Rakhal looked back once. Kardoc hung in the web like an insect in amber—preserved in every way but motion.

Mercy is a door left ajar. Mercy is a wolf fed under the table because you can’t bear its scratching at the door.

Mercy is what you owe to the boy you were before you learned to love the straight road.

“Is he secure?” Rakhal asked, testing the edge of assurance the way he always had.

Azfar met his eyes. “As long as you are,” he said, his voice soft but unyielding as old iron.

Rakhal let it stand. Above, the noise of the world returned—work, breath, the restless movement of ten thousand lives preparing to move as one. They climbed in silence until the light above widened into a square of sky.

At the mouth of the tunnel, cold air struck his face like a hand.

The valley spread wide—bruised and beautiful.

Standard poles threw long black flags across the frost. He smelled smoke, stew, and under both, the metallic tang of iron being filed to an edge.

Eliza stood across the slope, speaking with a rider; even at distance he felt the shift in himself that was not hunger or Shadow—only relief, a compass finding north again.

“She wears the binding well,” Azfar said beside him. “The Shadow recognizes her.”

“The Shadow didn’t choose her,” Rakhal said quietly. “I did.”

Azfar planted his staff in the frost. “You’ll go to them now,” he said. “You’ll speak, and they’ll believe just enough. It will be enough.”

“For now,” Rakhal said, without mockery.

Azfar’s eyes creased. “For now is all any of us have ever ruled.”

Something moved behind the words like a fish beneath dark water. Azfar turned away, staff clicking on stone, and the weight of his presence lifted a little from Rakhal’s skin. Rakhal exhaled and started toward the captains.

The first man he passed straightened as if pulled by an unseen cord.
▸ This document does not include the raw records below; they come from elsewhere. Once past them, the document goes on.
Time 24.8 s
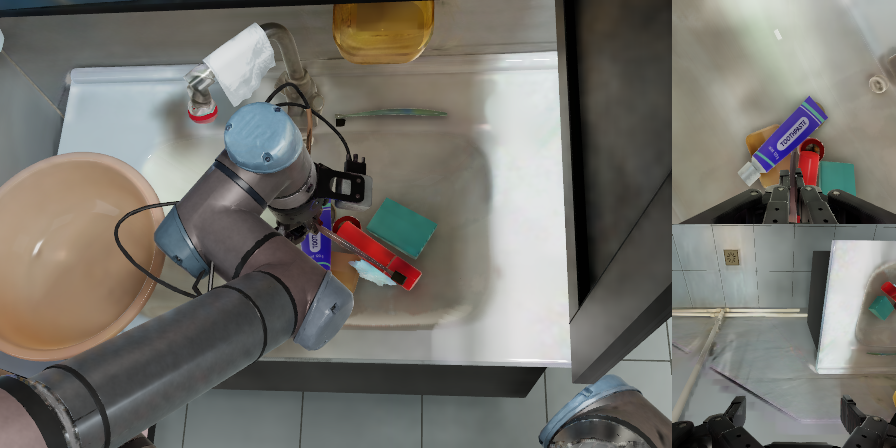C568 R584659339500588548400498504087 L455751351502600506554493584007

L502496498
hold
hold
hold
The second didn’t look directly at him; some men don’t, once they’ve seen you hold a blade that cuts a different way.

Rakhal gave the day’s orders in a calm, practical voice and kept his hands visible.
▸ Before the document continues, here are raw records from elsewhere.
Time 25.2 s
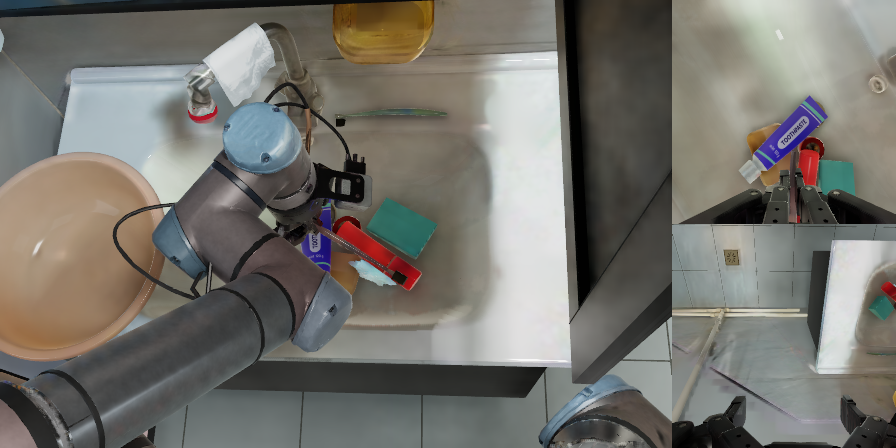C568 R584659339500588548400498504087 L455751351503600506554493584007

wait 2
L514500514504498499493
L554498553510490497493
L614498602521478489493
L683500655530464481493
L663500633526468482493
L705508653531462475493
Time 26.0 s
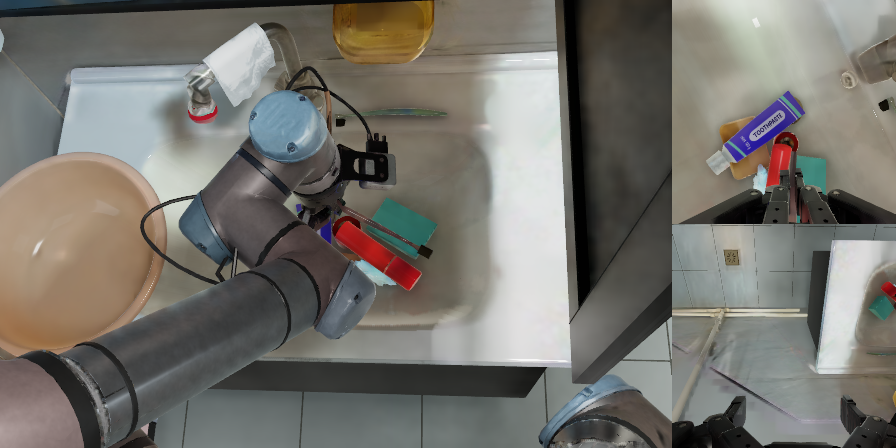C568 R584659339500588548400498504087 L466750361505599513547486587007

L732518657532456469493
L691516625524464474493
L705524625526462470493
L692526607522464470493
He remembered the faces of children at the Moot and the sound of a crowd when hope finally takes hold.

When the speech was done and the lists handed off, he went to the high parapet alone and looked north.

The ridge there held the kind of dusk that comes before snow.

The Shadow inside him was still; he could feel its edge without being cut.

He rested a palm on the cold stone and said quietly, “The law holds.”

From deep underground, from the level of salt and bone, the Shadow answered—not in words but with a faint shift in the air, a confirmation like a nod.

Satisfied.

For now, Rakhal thought, and the words felt less like surrender and more like the beginning of rule.